Automobile companies – Honda and Toyota were best positioned to sell cars in
a carbon-constrained economy because they had a competitive advantage on a
warming planet as their fleets were fuel efficient and ahead of their rivals in
commercializing new technology. Agri–heavyweight Cargill became McDonald’s
greenest supplier by installing anaerobic reactors at its meat and pork
processing plant. Ambuja Cement was India’s first water-positive company
through regular water audits, dry process technology, rainwater harvesting,
and arresting wastages. Apple’s circular economy policy is worth mentioning.
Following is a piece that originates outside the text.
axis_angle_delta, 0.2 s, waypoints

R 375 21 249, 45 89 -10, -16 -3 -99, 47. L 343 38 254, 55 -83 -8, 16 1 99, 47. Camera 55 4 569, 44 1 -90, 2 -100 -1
Patagonia’s innovative way – of making consumers smarter in their purchasing
decisions to decrease the impact of consumerism, its initiative of dedicating 1%
of sales or 10 % of profits – whichever is greater – to the environment way back
in 1986 is an inspirational success story of a small business punching above its
weight.
Corporate Social Responsibility had its precursors in business engaging in
philanthropy and charitable giving. As the idea of ‘corporate citizenship’ began
to gain traction, the social and ethical responsibility of corporations was the
area of focus to give back to society from profits is earned, also making the
consumers more conscious of the activities of these businesses. In India, this is
codified in Section 135 of the Companies Act, 2013 which mandates a company
of net worth of Rs 500 crore or more, a turnover of Rs 1000 crores or more, or
a net profit of 5 crore or more to spend 2% of its average net profit on activities
like – safeguarding environment, eradicating hunger, promoting health,
education, livelihood enhancement, social and gender equality etc. JSW Steel
at Vijayanagar is a perfect example to understand CSR – where it redefined
capitalism by integrating social and environmental challenges into its business
core and created an integrated value chain. Its journey started on barren land,
lacking key inputs and facing transport and logistic challenges. It incorporated
zero waste practice, designed a zero-water discharge setup, and extensive tree
plantation ( causing the local temperature to drop by 5 degrees). Realizing the
societal and economic benefits of investing in community development – it
promoted education through 40 schools, sports by sponsoring sports events,
vocational training ( reducing hiring costs from outside), women empowerment
through micro-entrepreneurship, providing affordable health care,
infrastructure development through road, drainage, toilets, garbage to
electricity initiative and agriculture and livestock health and productivity
initiatives in PPP model.
Corporations nowadays have moved a step ahead from CSR – by working on
shared value, where societal issues are approached from a value perspective.
Value is economic and societal benefits relative to cost. It positively impacts the
environment due to E, S, and G interlinkages.